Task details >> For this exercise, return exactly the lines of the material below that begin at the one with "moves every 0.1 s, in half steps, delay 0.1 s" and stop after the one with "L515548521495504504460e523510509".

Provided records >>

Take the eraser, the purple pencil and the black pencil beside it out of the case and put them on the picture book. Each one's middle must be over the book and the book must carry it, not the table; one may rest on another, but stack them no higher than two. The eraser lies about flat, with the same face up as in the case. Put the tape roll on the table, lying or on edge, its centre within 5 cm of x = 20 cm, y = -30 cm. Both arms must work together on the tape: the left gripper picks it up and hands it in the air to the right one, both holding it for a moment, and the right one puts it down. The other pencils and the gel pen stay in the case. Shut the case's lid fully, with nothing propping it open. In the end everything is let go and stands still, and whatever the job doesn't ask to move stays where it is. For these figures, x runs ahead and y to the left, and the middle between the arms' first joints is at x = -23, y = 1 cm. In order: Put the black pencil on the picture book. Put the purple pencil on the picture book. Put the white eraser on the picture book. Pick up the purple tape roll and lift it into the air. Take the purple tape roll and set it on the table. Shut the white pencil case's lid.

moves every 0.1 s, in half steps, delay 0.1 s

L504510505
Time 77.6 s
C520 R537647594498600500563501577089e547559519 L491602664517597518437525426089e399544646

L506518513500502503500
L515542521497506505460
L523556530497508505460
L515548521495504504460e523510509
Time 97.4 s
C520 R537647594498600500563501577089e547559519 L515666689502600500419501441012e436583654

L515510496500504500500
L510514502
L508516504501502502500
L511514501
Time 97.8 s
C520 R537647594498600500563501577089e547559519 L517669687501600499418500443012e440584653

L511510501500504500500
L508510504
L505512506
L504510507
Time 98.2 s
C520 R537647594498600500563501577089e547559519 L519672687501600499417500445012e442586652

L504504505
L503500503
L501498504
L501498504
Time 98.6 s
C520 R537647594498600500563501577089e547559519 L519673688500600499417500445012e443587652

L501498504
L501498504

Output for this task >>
moves every 0.1 s, in half steps, delay 0.1 s

L504510505
Time 77.6 s
C520 R537647594498600500563501577089e547559519 L491602664517597518437525426089e399544646

L506518513500502503500
L515542521497506505460
L523556530497508505460
L515548521495504504460e523510509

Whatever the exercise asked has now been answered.